What does this mean?” Arnie van Damm asked. The executive meeting had started with copies of the latest SORGE/SONGBIRD being passed out. Arnie was the fastest reader of the group, but not the best strategic observer.
“It doesn’t mean anything good, pal,” Ryan observed, turning to the third page.
“Ed,” Winston asked, looking up from page two. “What can you tell me about the source? This looks like the insider-trading document from hell.”
“A member of the Chinese Politburo keeps notes on his conversations with the other ministers. We have access to those notes, never mind how.”
“So, this document and the source are both genuine?”
“We think so, yes.”
“How reliable?” TRADER persisted.
The DCI decided to take a long step out on a thin limb. “About as reliable as one of your T-bills.”
“Okay, Ed, you say so.” And Winston’s head went back down.
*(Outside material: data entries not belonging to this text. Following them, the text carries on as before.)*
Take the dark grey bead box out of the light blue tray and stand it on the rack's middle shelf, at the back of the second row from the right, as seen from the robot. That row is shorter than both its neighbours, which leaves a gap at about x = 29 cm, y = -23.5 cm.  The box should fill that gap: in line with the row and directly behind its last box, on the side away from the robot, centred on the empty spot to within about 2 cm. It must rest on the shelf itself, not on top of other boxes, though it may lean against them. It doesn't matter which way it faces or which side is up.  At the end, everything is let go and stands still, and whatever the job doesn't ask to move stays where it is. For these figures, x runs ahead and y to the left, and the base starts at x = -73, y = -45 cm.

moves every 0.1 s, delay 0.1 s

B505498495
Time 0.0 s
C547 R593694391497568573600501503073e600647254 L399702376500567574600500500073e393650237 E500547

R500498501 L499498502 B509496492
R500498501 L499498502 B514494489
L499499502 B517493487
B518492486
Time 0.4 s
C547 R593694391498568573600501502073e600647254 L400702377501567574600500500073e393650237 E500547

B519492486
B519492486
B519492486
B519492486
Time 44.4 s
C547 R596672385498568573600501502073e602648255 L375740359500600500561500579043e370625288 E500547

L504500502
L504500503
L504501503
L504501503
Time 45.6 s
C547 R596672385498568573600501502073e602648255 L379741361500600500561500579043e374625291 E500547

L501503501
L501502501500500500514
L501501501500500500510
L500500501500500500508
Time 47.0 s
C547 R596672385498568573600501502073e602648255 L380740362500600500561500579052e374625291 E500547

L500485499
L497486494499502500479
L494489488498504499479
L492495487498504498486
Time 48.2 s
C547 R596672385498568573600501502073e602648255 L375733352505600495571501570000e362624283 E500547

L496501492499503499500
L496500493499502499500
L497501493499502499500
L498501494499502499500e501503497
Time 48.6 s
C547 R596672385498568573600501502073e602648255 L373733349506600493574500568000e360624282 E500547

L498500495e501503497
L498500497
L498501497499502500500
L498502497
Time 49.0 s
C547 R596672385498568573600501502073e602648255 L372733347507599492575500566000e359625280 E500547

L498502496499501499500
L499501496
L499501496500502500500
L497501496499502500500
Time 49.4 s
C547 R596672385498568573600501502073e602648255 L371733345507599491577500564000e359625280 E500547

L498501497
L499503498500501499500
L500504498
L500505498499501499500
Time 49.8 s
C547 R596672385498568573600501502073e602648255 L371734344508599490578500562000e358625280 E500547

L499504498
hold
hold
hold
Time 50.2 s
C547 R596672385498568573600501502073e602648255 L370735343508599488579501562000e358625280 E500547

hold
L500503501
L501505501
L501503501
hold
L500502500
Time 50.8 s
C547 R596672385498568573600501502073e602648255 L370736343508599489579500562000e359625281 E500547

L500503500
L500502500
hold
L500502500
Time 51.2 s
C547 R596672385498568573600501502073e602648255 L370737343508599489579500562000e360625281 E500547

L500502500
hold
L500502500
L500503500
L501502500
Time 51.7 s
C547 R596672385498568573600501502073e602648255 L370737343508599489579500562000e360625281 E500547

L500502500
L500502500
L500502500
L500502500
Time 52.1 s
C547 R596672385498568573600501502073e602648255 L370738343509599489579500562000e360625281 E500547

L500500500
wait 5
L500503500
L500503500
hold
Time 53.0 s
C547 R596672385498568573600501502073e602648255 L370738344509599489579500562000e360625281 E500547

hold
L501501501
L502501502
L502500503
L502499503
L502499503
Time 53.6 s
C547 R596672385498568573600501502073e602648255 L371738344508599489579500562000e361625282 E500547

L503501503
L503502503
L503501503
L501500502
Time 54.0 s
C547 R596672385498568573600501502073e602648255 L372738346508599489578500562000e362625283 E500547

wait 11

In ten seconds, he muttered, “Shit …”
“Oh, yeah, George,” POTUS agreed. “‘Shit’ about covers it.”
“Concur, Jack,” SecState agreed.
Of those present, only Ben Goodley managed to get all the way through it without a comment. For his part, Goodley, for all the status and importance that came from his job as the President’s National Security Adviser, felt particularly junior and weak at the moment. Mainly he knew that he was far the President’s inferior in knowledge of national-security affairs, that he was in his post mainly as a high-level secretary. He was a carded National Intelligence Officer, one of whom, by law and custom, accompanied the President everywhere he went. His job was to convey information to the President. Former occupants of his corner office in the West Wing of the White House had often told their presidents what to think and what to do. But he was just an information-conveyor, and at the moment, he felt weak even in that diminished capacity.
Finally, Jack Ryan looked up with blank eyes and a vacant face. “Okay. Ed, Mary Pat, what do we have here?”